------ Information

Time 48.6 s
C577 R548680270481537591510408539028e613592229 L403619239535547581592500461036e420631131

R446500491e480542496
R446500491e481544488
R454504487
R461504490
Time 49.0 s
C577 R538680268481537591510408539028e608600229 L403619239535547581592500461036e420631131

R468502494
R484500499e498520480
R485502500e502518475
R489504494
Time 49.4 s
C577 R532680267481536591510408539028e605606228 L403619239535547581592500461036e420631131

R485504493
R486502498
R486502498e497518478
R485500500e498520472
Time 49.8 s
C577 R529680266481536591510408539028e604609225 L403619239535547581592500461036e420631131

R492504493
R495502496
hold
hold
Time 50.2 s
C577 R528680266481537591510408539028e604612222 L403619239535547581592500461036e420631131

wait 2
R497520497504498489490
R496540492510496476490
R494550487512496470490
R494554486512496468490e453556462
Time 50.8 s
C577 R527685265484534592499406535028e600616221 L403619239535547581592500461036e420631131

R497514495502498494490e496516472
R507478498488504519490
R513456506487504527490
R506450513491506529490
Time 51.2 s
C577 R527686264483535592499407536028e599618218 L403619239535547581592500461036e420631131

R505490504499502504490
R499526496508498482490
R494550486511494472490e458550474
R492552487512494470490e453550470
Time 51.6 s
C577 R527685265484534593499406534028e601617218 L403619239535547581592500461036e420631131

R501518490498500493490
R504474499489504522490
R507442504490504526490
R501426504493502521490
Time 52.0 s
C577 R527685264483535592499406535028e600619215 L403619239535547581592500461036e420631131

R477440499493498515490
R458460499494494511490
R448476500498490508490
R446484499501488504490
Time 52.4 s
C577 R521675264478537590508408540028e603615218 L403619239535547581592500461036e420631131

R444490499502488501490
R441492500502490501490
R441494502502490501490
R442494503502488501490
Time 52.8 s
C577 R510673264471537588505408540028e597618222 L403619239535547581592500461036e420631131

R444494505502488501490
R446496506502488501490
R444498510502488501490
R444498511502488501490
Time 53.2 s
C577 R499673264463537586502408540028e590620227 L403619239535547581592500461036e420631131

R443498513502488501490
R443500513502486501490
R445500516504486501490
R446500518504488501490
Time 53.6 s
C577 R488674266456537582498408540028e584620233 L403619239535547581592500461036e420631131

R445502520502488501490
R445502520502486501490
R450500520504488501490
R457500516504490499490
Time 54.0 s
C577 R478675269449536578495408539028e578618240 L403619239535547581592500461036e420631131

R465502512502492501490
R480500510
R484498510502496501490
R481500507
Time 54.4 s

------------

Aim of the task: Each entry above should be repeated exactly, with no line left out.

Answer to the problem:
Time 48.6 s
C577 R548680270481537591510408539028e613592229 L403619239535547581592500461036e420631131

R446500491e480542496
R446500491e481544488
R454504487
R461504490
Time 49.0 s
C577 R538680268481537591510408539028e608600229 L403619239535547581592500461036e420631131

R468502494
R484500499e498520480
R485502500e502518475
R489504494
Time 49.4 s
C577 R532680267481536591510408539028e605606228 L403619239535547581592500461036e420631131

R485504493
R486502498
R486502498e497518478
R485500500e498520472
Time 49.8 s
C577 R529680266481536591510408539028e604609225 L403619239535547581592500461036e420631131

R492504493
R495502496
hold
hold
Time 50.2 s
C577 R528680266481537591510408539028e604612222 L403619239535547581592500461036e420631131

wait 2
R497520497504498489490
R496540492510496476490
R494550487512496470490
R494554486512496468490e453556462
Time 50.8 s
C577 R527685265484534592499406535028e600616221 L403619239535547581592500461036e420631131

R497514495502498494490e496516472
R507478498488504519490
R513456506487504527490
R506450513491506529490
Time 51.2 s
C577 R527686264483535592499407536028e599618218 L403619239535547581592500461036e420631131

R505490504499502504490
R499526496508498482490
R494550486511494472490e458550474
R492552487512494470490e453550470
Time 51.6 s
C577 R527685265484534593499406534028e601617218 L403619239535547581592500461036e420631131

R501518490498500493490
R504474499489504522490
R507442504490504526490
R501426504493502521490
Time 52.0 s
C577 R527685264483535592499406535028e600619215 L403619239535547581592500461036e420631131

R477440499493498515490
R458460499494494511490
R448476500498490508490
R446484499501488504490
Time 52.4 s
C577 R521675264478537590508408540028e603615218 L403619239535547581592500461036e420631131

R444490499502488501490
R441492500502490501490
R441494502502490501490
R442494503502488501490
Time 52.8 s
C577 R510673264471537588505408540028e597618222 L403619239535547581592500461036e420631131

R444494505502488501490
R446496506502488501490
R444498510502488501490
R444498511502488501490
Time 53.2 s
C577 R499673264463537586502408540028e590620227 L403619239535547581592500461036e420631131

R443498513502488501490
R443500513502486501490
R445500516504486501490
R446500518504488501490
Time 53.6 s
C577 R488674266456537582498408540028e584620233 L403619239535547581592500461036e420631131

R445502520502488501490
R445502520502486501490
R450500520504488501490
R457500516504490499490
Time 54.0 s
C577 R478675269449536578495408539028e578618240 L403619239535547581592500461036e420631131

R465502512502492501490
R480500510
R484498510502496501490
R481500507
Time 54.4 s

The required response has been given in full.